– Послушайте, Александр Васильевич, – улыбнулась Ирина, – я понимаю, вы в системе правосудия неофит, вам хочется, чтобы все было интересно, как в книгах, а не как в жизни. Я вас не осуждаю, многие заседатели у меня воспринимали свой гражданский долг не рутиной, а интересным приключением, да и вы сами, рискну предположить, когда пришли на первое дежурство, у каждого пациента находили повод к оперативному вмешательству.
– Что было, то было.
– Так и здесь. Это обычное дело об обычном патологическом аффекте, просто здесь фигурируют представители высших слоев общества, что, безусловно, интереснее, чем дрязги подзаборных ханыг, а вы одержимы любопытством первооткрывателя, вот и видится скрытый смысл там, где его нет.
Шубников в три глотка осушил свою чашку и поднялся:
– Ладно. Но с Гаккелем я все равно поговорю.
Ирина вздрогнула:
– Нет, никаких допросов! У вас на это нет полномочий. Как неравнодушный гражданин вы пришли ко мне и поделились своими сомнениями, за это честь вам и хвала, а дальше предоставьте действовать специалистам.
– Да?
– Да! Говоря вашим языком, самолечение – это яд!
– Но первую доврачебную помощь я имею право оказать, – ухмыльнулся Александр Васильевич. – Я зайду как бы случайно, по своим делам, а там слово за слово…
– Запретить это я вам, конечно, не могу, но еще раз повторяю, никаких силовых методов!
– Господь с вами! Я же понимаю, что если вдруг я прав, то нельзя допустить, чтобы он насторожился раньше времени.
Закатив глаза, Ирина посоветовала Шубникову не основывать своей тактики на детективных фильмах, ибо в них столько же общего с реальностью, сколько у мультика про доктора Айболита с Большой медицинской энциклопедией.
– Серьезно, я так, тихонечко взрыхлю, на полштыка, – пообещал Шубников. – Чисто медицинский аспект.
– Хорошо, Александр Васильевич, запретить вам разговаривать с вашим коллегой на профессиональные темы я не могу при всем желании, – сказала Ирина, стараясь воспроизвести фирменную родительскую интонацию «делай что хочешь».

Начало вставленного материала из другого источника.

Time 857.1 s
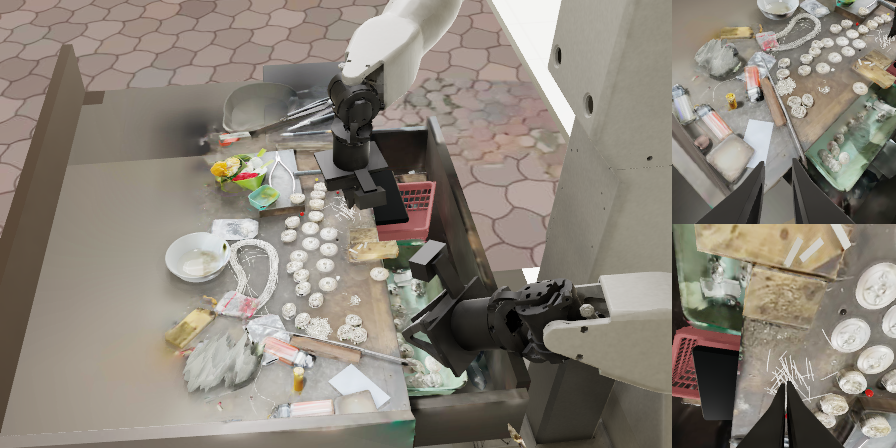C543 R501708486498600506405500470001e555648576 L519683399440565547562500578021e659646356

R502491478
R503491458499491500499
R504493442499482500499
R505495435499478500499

Только гость оказался нечувствительным к подобным нюансам, легкомысленно пропел «вот и ладушки» и откланялся.
Шубников взялся за ручку двери, но Ирина вдруг, побуждаемая странной, непонятной ей самой потребностью, попросила его задержаться.
– Вы извините, если вмешиваюсь в вашу жизнь, – сказала она осторожно, – но дело в том, что я тоже пила, Александр Васильевич.
– Да ну? Быть не может.
– Было‐было. Обстоятельства сложились неблагоприятно, и я им поддалась.
Шубников нахмурился:
– Да вы смеетесь, наверное, надо мной или специально преувеличиваете.
– Если бы… Знаете, Александр Васильевич, я все ждала счастья, что кто-то придет и спасет, а в ожидании спасителя я имею право немножко скрасить свое существование. Но как только начнется счастье, я, естественно, сразу брошу. Слава богу, поняла, что телегу впереди лошади не ставят. Сначала бросаешь, потом счастье, никак не наоборот. Но это все прописные истины, банальности. Я другое хотела сказать, – Ирина замялась, жалея, что затеяла этот разговор, но все же продолжила: – Такое иногда случается и с хорошими людьми… И точно не с вами одним. Просто иногда слишком много всего наваливается на человека.
– Спасибо, Ирина Андреевна.
Шубников ушел, а Ирина откинулась на спинку стула и зажмурилась. Зря она полезла откровенничать, только выставила себя экзальтированной дурой! Но на душе почему-то стало так легко, как давно не было.
Но не успело в форточку вытянуть последние остатки дыма от сигареты Шубникова, как его странные идеи завладели Ириниными мыслями. Дикость дикая, что несет этот специалист по бутылкам, но ведь Огонькова обмолвилась, что Вероника была безумно влюблена в Валерия Гаккеля, так что ее даже пришлось отправлять на учебу в Москву.
А если между ними что-то было? Если Вероника шантажировала своего любовника? Вдруг там совсем некрасивая история с растлением юной девочки? Случилось между ними что-то такое, что Гаккель-младший пошел на убийство, лишь бы не предать огласке. Господи, какие паскудные вопросы! Зачем только этот Шубников все это взбаламутил?
Ладно, пусть парень пообщается с Валерием Николаевичем, а дальше вот что она сделает: позвонит Гортензии Андреевне, пусть берет свой маузер и кожаную куртку и подъезжает на черном воронке. Или как там у чекистов принято в правдивых мемуарах Солженицына.